I combed through my new knowledge.  I was so used to studying books and learning everything from text or video that this new style of education required that I forget that old style.  Instead of remembering descriptions of how to do things, I remembered Anil actually doing them.  I felt how he took in breaths, shut down rogue thought processes, and focused with pinpoint accuracy on the one thing he wanted to do or think about.  The problem was, that was how
he
felt when he did it.  I tried doing the same thing, but random thoughts kept springing loose.

I wonder what Chris is doing.  Why does Nibbles run off all the time and how does he find me?  I imagine kissing Nick.  I feel dread about the death of his parents.  I wonder if Anil's gorilla will ever find love.  I hope he does.  It would really suck to be all alone in the jungle.  I really miss designer clothes.  God, I miss shoes.

Yeah.  So that's the kind of crap running through my mind at any given moment.  And it grew worse the more I tried to shut it out.  The tighter I tried to control and focus, the more all those random thoughts slipped through my fingers.

"Argh!  This is driving me bonkers.  I can't keep everything under control.  I can feel and see how you do it, but I can't copy you very well."

"As I feared," Anil said.  "People have different ways of doing things.  It's easy to transfer how to speak another language because it's basically memorization and regurgitation.  But learning to control your thoughts is a very individual process."  He took my hands.  "Let me watch you do it."

He merged with me.  I gave it my best and tried to focus my thoughts on one thing.  After failing to focus it on possession, I thought about Nick and my concerns about him.  Everything else faded until there was only him.  Then I switched to Chris.  It worked with him too.  But once I shifted my train of thought to something, like say, defeating an alien invasion, all the static in my thoughts returned with a vengeance.

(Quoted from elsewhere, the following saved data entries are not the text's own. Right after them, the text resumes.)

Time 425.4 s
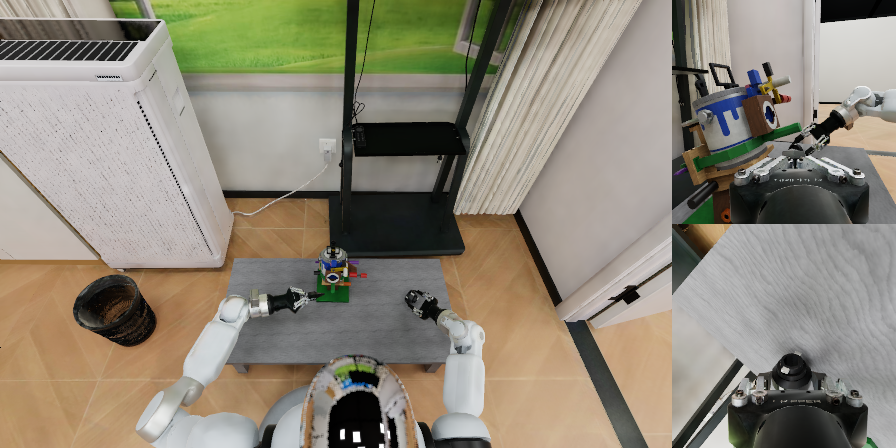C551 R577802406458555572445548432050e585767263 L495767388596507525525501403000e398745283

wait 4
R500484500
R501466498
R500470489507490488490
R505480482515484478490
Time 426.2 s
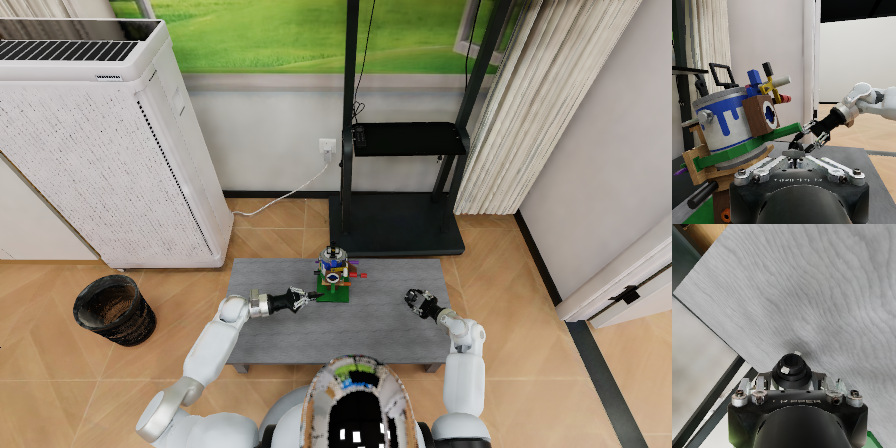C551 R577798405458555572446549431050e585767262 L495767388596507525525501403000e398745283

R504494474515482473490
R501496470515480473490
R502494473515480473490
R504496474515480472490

Anil withdrew.  "Interesting.  It's easy for you to focus on people, but you have trouble focusing on objectives."

I remembered my last living thought.  It had been of Chris as I'd tried to fill out a law school application.  "I pretty much suck at meditation."

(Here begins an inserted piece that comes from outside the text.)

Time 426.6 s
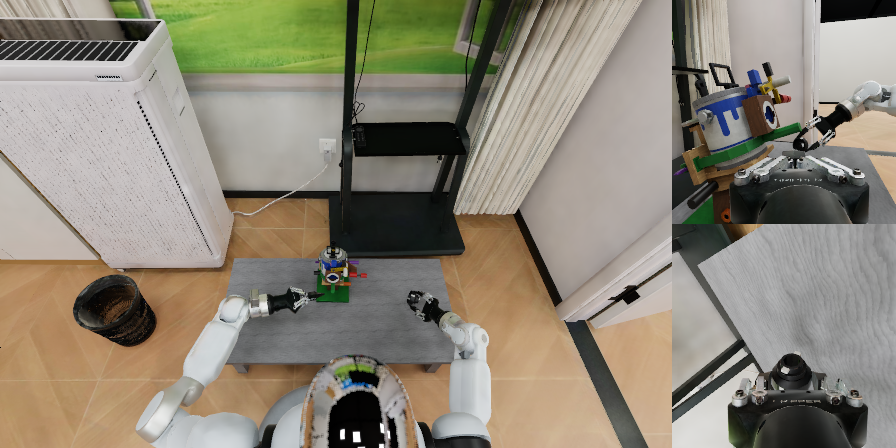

"No, you simply need to learn to apply your method to everything else.  You have your own style.  After studying it, I think I can help."

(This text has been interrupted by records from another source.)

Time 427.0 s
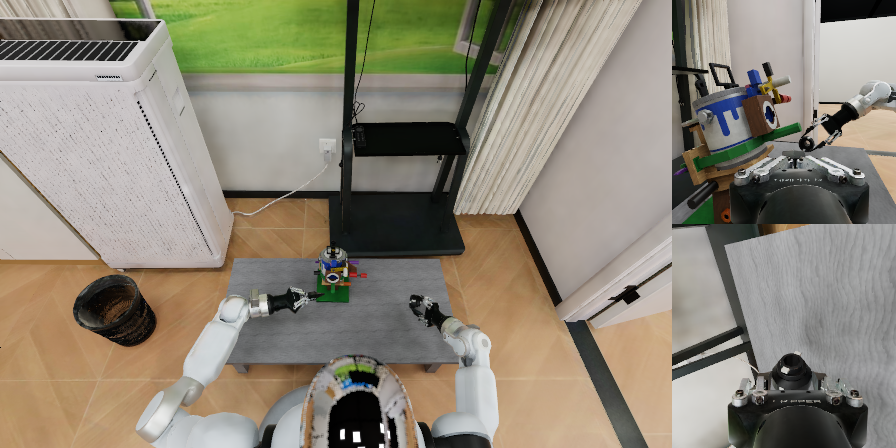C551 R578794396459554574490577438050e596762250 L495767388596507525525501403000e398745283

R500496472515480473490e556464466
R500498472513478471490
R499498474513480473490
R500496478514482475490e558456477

He walked me through the basics.  How to control my breathing, my posture, all sorts of little nuances I never thought about.  The breathing part was kind of strange since technically we didn't need to breathe.  He told me it was good to use anyway.  It gave me something to focus on.  He was right.  After focusing on my breathing, I managed to clear my mind.  At least until I realized my mind was clear.

My mind is clear!  Yay!  This is so cool.  I need to tell Chris.  Oh, I wonder how hard the next phase will be.  I can't wait to try possessing another gorilla.

Anil laughed.  He was monitoring me.  "You defeat yourself right at the moment of victory."

I growled.  We'd been practicing for the better part of a day and I was still having issues.

"Don't worry," Anil said.  "It took me years to reach my level and I'm still far behind those who taught me."

"See, that's a problem.  The aliens need to be stopped for good now.  We don't have years."

"You're right.  I think it's time."

"For what?"

"Time to know our invaders.  Time to invade their bodies."